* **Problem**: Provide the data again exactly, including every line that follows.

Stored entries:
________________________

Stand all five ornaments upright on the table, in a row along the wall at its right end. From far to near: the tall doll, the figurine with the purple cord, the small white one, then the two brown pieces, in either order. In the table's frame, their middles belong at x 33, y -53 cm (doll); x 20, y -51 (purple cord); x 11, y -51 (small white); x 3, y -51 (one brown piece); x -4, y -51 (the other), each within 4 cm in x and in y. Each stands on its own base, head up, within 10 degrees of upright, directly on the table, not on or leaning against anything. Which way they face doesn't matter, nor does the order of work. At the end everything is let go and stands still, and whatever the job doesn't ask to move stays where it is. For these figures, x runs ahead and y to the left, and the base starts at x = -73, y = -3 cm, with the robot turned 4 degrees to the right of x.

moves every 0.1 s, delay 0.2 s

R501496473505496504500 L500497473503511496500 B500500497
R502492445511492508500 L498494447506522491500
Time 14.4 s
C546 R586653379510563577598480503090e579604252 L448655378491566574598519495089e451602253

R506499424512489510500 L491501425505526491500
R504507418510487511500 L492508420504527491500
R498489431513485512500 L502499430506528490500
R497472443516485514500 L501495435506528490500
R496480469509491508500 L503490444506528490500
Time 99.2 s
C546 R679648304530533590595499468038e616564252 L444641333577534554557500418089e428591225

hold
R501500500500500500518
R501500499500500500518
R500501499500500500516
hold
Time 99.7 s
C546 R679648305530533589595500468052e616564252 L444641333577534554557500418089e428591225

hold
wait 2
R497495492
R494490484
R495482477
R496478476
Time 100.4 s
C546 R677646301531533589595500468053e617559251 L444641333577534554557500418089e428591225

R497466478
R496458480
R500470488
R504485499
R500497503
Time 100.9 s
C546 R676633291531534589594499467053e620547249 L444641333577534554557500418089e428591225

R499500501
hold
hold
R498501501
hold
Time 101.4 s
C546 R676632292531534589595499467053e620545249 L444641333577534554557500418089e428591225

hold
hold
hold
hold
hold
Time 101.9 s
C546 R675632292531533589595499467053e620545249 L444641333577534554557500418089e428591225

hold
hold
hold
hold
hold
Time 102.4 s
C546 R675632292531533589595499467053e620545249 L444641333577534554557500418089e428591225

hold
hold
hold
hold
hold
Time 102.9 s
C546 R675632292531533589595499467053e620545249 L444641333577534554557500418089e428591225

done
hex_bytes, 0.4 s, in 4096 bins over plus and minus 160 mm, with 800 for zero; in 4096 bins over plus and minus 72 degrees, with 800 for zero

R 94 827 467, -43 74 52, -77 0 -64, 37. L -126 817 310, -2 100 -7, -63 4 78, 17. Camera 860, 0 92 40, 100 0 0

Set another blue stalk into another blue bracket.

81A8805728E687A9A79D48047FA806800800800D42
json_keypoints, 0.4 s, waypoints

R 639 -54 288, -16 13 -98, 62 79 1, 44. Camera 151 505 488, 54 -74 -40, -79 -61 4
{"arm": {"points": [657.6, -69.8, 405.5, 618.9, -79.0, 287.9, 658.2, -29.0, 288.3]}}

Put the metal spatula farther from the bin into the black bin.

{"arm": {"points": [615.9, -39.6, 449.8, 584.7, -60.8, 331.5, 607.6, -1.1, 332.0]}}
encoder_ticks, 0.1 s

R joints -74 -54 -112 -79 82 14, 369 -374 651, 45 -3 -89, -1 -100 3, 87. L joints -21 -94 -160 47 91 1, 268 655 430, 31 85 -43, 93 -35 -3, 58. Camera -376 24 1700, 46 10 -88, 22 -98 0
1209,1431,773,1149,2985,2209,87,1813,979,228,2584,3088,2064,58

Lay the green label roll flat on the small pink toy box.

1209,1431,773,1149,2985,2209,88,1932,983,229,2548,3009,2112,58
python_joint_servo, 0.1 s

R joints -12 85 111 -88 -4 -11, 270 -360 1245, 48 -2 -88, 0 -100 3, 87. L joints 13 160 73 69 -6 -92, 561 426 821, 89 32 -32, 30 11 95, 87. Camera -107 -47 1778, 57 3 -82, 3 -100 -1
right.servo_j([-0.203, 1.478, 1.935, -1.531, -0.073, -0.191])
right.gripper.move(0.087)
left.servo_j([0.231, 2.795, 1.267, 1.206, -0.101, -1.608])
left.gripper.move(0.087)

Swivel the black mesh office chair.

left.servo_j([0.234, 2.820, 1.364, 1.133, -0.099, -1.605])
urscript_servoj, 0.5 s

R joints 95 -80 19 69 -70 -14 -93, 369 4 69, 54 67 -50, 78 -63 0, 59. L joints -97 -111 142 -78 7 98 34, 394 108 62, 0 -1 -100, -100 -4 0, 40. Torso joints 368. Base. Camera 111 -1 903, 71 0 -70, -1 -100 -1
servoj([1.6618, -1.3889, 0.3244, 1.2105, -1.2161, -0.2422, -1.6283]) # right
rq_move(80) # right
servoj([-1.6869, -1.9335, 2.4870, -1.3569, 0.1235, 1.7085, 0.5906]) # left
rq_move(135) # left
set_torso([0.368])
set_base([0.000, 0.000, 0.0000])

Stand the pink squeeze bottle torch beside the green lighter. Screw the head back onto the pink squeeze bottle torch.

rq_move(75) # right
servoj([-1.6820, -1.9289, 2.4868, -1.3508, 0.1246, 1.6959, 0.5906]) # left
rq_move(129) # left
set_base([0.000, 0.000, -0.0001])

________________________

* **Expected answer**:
Stand all five ornaments upright on the table, in a row along the wall at its right end. From far to near: the tall doll, the figurine with the purple cord, the small white one, then the two brown pieces, in either order. In the table's frame, their middles belong at x 33, y -53 cm (doll); x 20, y -51 (purple cord); x 11, y -51 (small white); x 3, y -51 (one brown piece); x -4, y -51 (the other), each within 4 cm in x and in y. Each stands on its own base, head up, within 10 degrees of upright, directly on the table, not on or leaning against anything. Which way they face doesn't matter, nor does the order of work. At the end everything is let go and stands still, and whatever the job doesn't ask to move stays where it is. For these figures, x runs ahead and y to the left, and the base starts at x = -73, y = -3 cm, with the robot turned 4 degrees to the right of x.

moves every 0.1 s, delay 0.2 s

R501496473505496504500 L500497473503511496500 B500500497
R502492445511492508500 L498494447506522491500
Time 14.4 s
C546 R586653379510563577598480503090e579604252 L448655378491566574598519495089e451602253

R506499424512489510500 L491501425505526491500
R504507418510487511500 L492508420504527491500
R498489431513485512500 L502499430506528490500
R497472443516485514500 L501495435506528490500
R496480469509491508500 L503490444506528490500
Time 99.2 s
C546 R679648304530533590595499468038e616564252 L444641333577534554557500418089e428591225

hold
R501500500500500500518
R501500499500500500518
R500501499500500500516
hold
Time 99.7 s
C546 R679648305530533589595500468052e616564252 L444641333577534554557500418089e428591225

hold
wait 2
R497495492
R494490484
R495482477
R496478476
Time 100.4 s
C546 R677646301531533589595500468053e617559251 L444641333577534554557500418089e428591225

R497466478
R496458480
R500470488
R504485499
R500497503
Time 100.9 s
C546 R676633291531534589594499467053e620547249 L444641333577534554557500418089e428591225

R499500501
hold
hold
R498501501
hold
Time 101.4 s
C546 R676632292531534589595499467053e620545249 L444641333577534554557500418089e428591225

hold
hold
hold
hold
hold
Time 101.9 s
C546 R675632292531533589595499467053e620545249 L444641333577534554557500418089e428591225

hold
hold
hold
hold
hold
Time 102.4 s
C546 R675632292531533589595499467053e620545249 L444641333577534554557500418089e428591225

hold
hold
hold
hold
hold
Time 102.9 s
C546 R675632292531533589595499467053e620545249 L444641333577534554557500418089e428591225

done
hex_bytes, 0.4 s, in 4096 bins over plus and minus 160 mm, with 800 for zero; in 4096 bins over plus and minus 72 degrees, with 800 for zero

R 94 827 467, -43 74 52, -77 0 -64, 37. L -126 817 310, -2 100 -7, -63 4 78, 17. Camera 860, 0 92 40, 100 0 0

Set another blue stalk into another blue bracket.

81A8805728E687A9A79D48047FA806800800800D42
json_keypoints, 0.4 s, waypoints

R 639 -54 288, -16 13 -98, 62 79 1, 44. Camera 151 505 488, 54 -74 -40, -79 -61 4
{"arm": {"points": [657.6, -69.8, 405.5, 618.9, -79.0, 287.9, 658.2, -29.0, 288.3]}}

Put the metal spatula farther from the bin into the black bin.

{"arm": {"points": [615.9, -39.6, 449.8, 584.7, -60.8, 331.5, 607.6, -1.1, 332.0]}}
encoder_ticks, 0.1 s

R joints -74 -54 -112 -79 82 14, 369 -374 651, 45 -3 -89, -1 -100 3, 87. L joints -21 -94 -160 47 91 1, 268 655 430, 31 85 -43, 93 -35 -3, 58. Camera -376 24 1700, 46 10 -88, 22 -98 0
1209,1431,773,1149,2985,2209,87,1813,979,228,2584,3088,2064,58

Lay the green label roll flat on the small pink toy box.

1209,1431,773,1149,2985,2209,88,1932,983,229,2548,3009,2112,58
python_joint_servo, 0.1 s

R joints -12 85 111 -88 -4 -11, 270 -360 1245, 48 -2 -88, 0 -100 3, 87. L joints 13 160 73 69 -6 -92, 561 426 821, 89 32 -32, 30 11 95, 87. Camera -107 -47 1778, 57 3 -82, 3 -100 -1
right.servo_j([-0.203, 1.478, 1.935, -1.531, -0.073, -0.191])
right.gripper.move(0.087)
left.servo_j([0.231, 2.795, 1.267, 1.206, -0.101, -1.608])
left.gripper.move(0.087)

Swivel the black mesh office chair.

left.servo_j([0.234, 2.820, 1.364, 1.133, -0.099, -1.605])
urscript_servoj, 0.5 s

R joints 95 -80 19 69 -70 -14 -93, 369 4 69, 54 67 -50, 78 -63 0, 59. L joints -97 -111 142 -78 7 98 34, 394 108 62, 0 -1 -100, -100 -4 0, 40. Torso joints 368. Base. Camera 111 -1 903, 71 0 -70, -1 -100 -1
servoj([1.6618, -1.3889, 0.3244, 1.2105, -1.2161, -0.2422, -1.6283]) # right
rq_move(80) # right
servoj([-1.6869, -1.9335, 2.4870, -1.3569, 0.1235, 1.7085, 0.5906]) # left
rq_move(135) # left
set_torso([0.368])
set_base([0.000, 0.000, 0.0000])

Stand the pink squeeze bottle torch beside the green lighter. Screw the head back onto the pink squeeze bottle torch.

rq_move(75) # right
servoj([-1.6820, -1.9289, 2.4868, -1.3508, 0.1246, 1.6959, 0.5906]) # left
rq_move(129) # left
set_base([0.000, 0.000, -0.0001])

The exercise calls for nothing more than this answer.